Celebrity endorsers moderate the relationship between the consumer and the brand by personifying the brand to match the perceptions of the consumer. Using a celebrity endorser can build a relationship between consumers and a brand because endorsers can represent similarities between themselves and the consumer, and themselves and the brand. Celebrities make marketing tactics more convincing and marketing communications more effective.

For example, a celebrity may be influential to a Generation Y consumer because that generation views them as likeable, real, and beautiful. In order for celebrity endorsers to effectively reach the audience, they must connect and identify with the audience. The use of a popular celebrity endorser could personalize the brand for the consumer and create the relationship between the consumer and the brand. To ensure endorsement is successful, the celebrity should match the brand and the consumer. The effect of using a celebrity endorser that consumers look up to and want to emulate can lead to increased congruence between the values of the consumers and the brand, and improve the relationship between the two.

Industrial markets

In industrial markets, organizations regard "heavy users" as "major accounts" to be handled by senior sales personnel and even managers; whereas "light users" may be handled by the general sales force or by a dealer.

Portfolios of brands

Andrew Ehrenberg, then of the London Business School said that consumers buy "portfolios of brands." They switch regularly between brands, often because they simply want a change. Thus, "brand penetration" or "brand share" reflects only a statistical chance that customers will buy that brand next time as part of a portfolio of brands they prefer. It does not guarantee that they will stay loyal.

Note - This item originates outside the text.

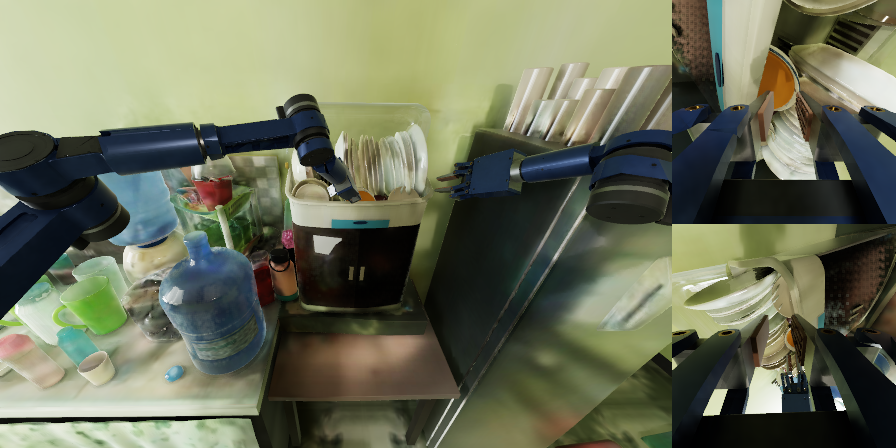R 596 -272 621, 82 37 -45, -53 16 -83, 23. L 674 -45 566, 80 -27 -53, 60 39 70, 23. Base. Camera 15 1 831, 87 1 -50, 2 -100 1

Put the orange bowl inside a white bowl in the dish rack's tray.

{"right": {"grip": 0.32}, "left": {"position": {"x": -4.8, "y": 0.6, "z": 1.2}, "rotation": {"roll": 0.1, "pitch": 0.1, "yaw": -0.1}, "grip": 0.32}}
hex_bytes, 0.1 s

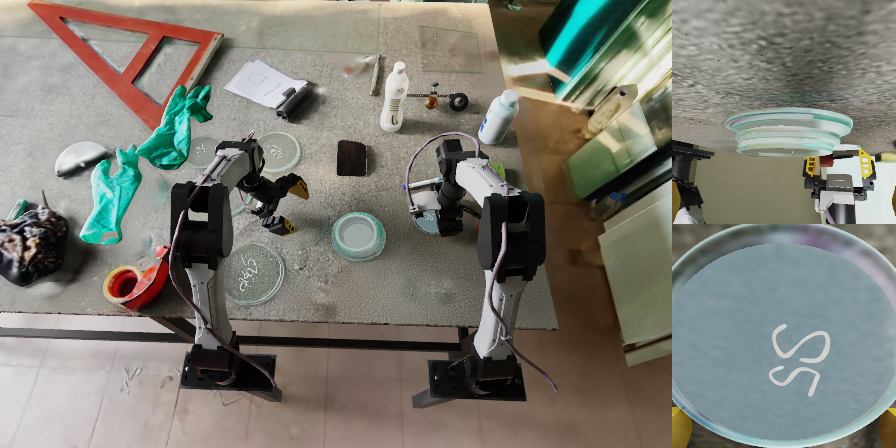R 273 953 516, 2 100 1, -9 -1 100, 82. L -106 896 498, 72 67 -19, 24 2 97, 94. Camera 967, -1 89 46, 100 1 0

Influencing the statistical probabilities facing a consumer choosing from a portfolio of preferred brands, which is required in this context, is a very different role for a brand manager; compared with the much simpler one, traditionally described, of recruiting and holding dedicated customers. The concept also emphasizes the need for managing continuity.

Issues

After brands are well established and have a decent flow of consumers, problems may arise such as slips in product quality or in safety of products, or lack of customer care. Such problems can be detrimental to a brand that has become too confident. Many brands continue to get away with scandals, and it does not affect their image in any way. For example, the Coca-Cola brand scandals including murders in Colombia, crimes in India, and various health dangers; all of which relate back to the company name. Yet the power of the Coca-Cola brand puts it at the top of its field. The reputation of such a massive organization is hard to dent with the powerful distribution rights and funds to create some of the best ad campaigns.

Stability

Many markets exhibit overall stability, or "marketing inertia." In their essential characteristics they change very slowly, over decades or even centuries rather than over months.

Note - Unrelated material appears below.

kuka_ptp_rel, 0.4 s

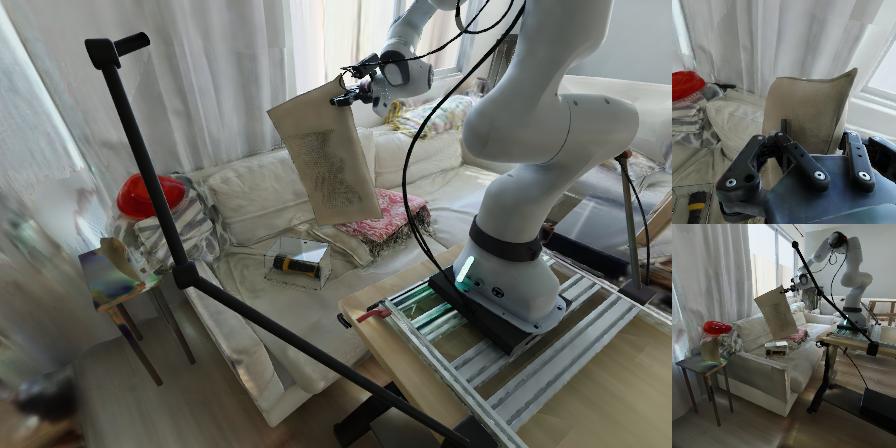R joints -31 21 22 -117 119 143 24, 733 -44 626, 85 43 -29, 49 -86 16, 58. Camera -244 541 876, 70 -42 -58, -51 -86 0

This stability has two implications: The first is that those who are brand leaders are especially well placed in relation to their competitors and should want to further the inertia that reinforces the stability of that position. This, however, still demands minor changes to keep up with marginal changes in consumer taste (which may be minor to the theorist but will still be crucial in terms of those consumers' purchasing patterns as markets do not favor the over-complacent). These minor investments are a small price to pay for the long term profits that brand leaders usually enjoy.

The second, and more important, is that someone who wishes to overturn this stability and change the market (or significantly improve their position in it) must expect to make massive investments in order to succeed. Even though stability is the natural state of some markets, sudden changes can still occur.